Movimento nella parte interna. Molti trillo [sic] si avvicinano. All’improvviso tutti si mettono in
ginocchio, quelli più davanti baciano la mano del cardinale benedicente e annuente: viola,
oro, una calottina splendente sui capelli bianchi; tutto intorno una schiera nera. E l’eretico va
goffamente indietro come un gambero, con le ginocchia rigide e faticosi inchini. Passato! Di
nuovo alcune ore. Visita del medico. Pranzo. Se ho già pranzato, mi domanda passando il
fine e alto vicario generale, e anche se ho voglia di continuare ad aspettare se dovesse
durare così fino alle 2, aggiunge con uno sguardo indagatore. Ma non mi sono lasciato tanto
facilmente stanare con il fumo dalla tana della volpe. (Fortunatamente non sapevo ancora
niente della raccomandazione di Roma). E dire che qui avevo appuntamento, ero quasi
atteso. Che sfacciataggine! Una lettera di monsignor Maglione?? Due segretari hanno scosso
il capo interrogativamente. Mai arrivata, non sappiamo niente di qualcosa del genere. Ma
devo ora tentare da solo. Devo attendere però! “È un disastro oggi! Tanta gente! ”. E ho
aspettato. Ecco verso l’una un cenno, finalmente. Saltello a passo di corsa. Sono in un
piccolo e sontuoso salotto; uno scintillio viola e oro, al centro, in una poltrona dorata con
braccioli, un vecchio signore curvo, con gli occhi grandi, marroni e severi. Il segretario spiega
in due parole e sparisce. Sua Eminenza legge il biglietto che Maspoli ha indirizzato a Rossi.
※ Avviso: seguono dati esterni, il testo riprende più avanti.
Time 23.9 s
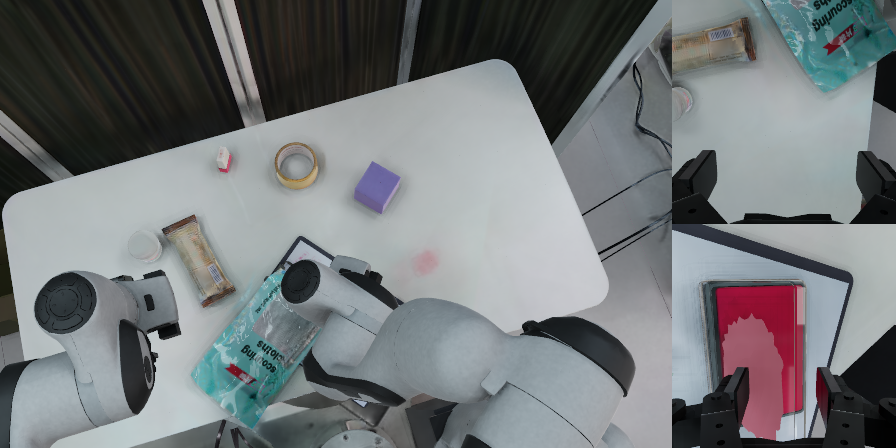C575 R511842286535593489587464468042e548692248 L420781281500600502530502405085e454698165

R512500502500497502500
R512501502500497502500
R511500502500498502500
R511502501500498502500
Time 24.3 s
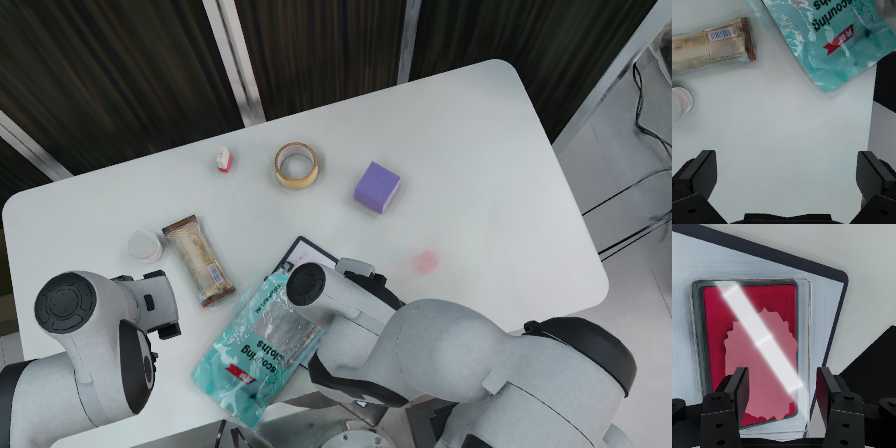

“Ma a chi parla? Per chi è questo?”, sussurra con tono lievemente accusatorio. Spiego, ma
della lettera scomparsa di Maglione non posso parlare, in tre parole dico l’essenziale. “Ma
questo è un affare molto grave”, continua a mormorare severo. Sua Eminenza si degna di
leggere la commendatizia della cancelleria vescovile di Lugano indirizzata al clero ticinese. La
lettera di Motta cade come pula leggera a lato. “Ma questo non mi tocca. È un affare del
vicario generale. Vada da lui.” Con nobile dignità e calma, senza emettere una sola parola ad
alta voce, volo fuori dall’uscio. L’operazione non è durata nemmeno due minuti. Nella fretta
del commiato, ho dimenticato perfino di baciare la mano destra, che mi era stata porta. föra
da bál! [così nel testo] Al vicario generale illustro, forse un po’ troppo a mio favore, la grande
grazia di cui ho goduto. Egli si degna subito di far copiare dal cancelliere la lettera di Maspoli
anche per la diocesi di Milano. Anche da lui la letteruccia di Motta cade in disgrazia. In una
parola: senza Lugano – Bertoni – Maspoli, a Milano non avrei ottenuto nulla. Già dopo una
buona mezz’ora sono riuscito ad avere la lettera di raccomandazione indirizzata al clero
milanese, sottoscritta dal vicario generale. Sì, e adesso, in conclusione, lo snello signore mi
concede perfino anche alcune parole gentili in libertà, e si compiace inoltre, interessato, di
parlare della nostra opera e di guardare le mie fotografie. E così, dopo lunghi giri e rigiri, sono
pur pervenuto a quel buon fine che, senza la raccomandazione di monsignor Maglione, avrei
potuto raggiungere direttamente, il giorno prima e in un quarto d’ora, tramite monsignor
Rossi.
Avevo dunque quello che mi serviva. Adesso, dopo aver tacitato la fame e la sete, si trattava
di superare l’ultimo martirio: il ritorno a casa con il treno delle 5. È partito alle 7. Come
centinaia di formiche s’attaccano a un povero verme, così il treno era stracolmo di persone.
Sui respingenti, sui predellini, appesi alle maniglie; alle porte aperte i passeggeri penzolavano
per metà all’esterno. In uno scompartimento per otto persone, insieme con circa altri venti
compagni di sventura, ho avuto la fortuna di conquistarmi uno spazio, sul quale, durante più
di tre ore, nell’enorme calura e tra torrenti di sudore, sono riuscito a reggermi diritto in piedi,
quasi senza poter fare un solo movimento. Alle 9½ è suonata finalmente l’ora della
liberazione.
Dunque, all’incirca: parturiunt montes, nascetur ridiculus mus.
Lunedì si va con l’autobus a Erba – Canzo.
Per favore, anche questa lettera giunga al signor prof. Jud. Vi saluta tutti cordialmente il
Vostro Paul Scheuermeier
Ecco qui le fotografie mancanti 149 e 157 per Voi due.
Le copie delle raccomandazioni seguono non appena ho tempo.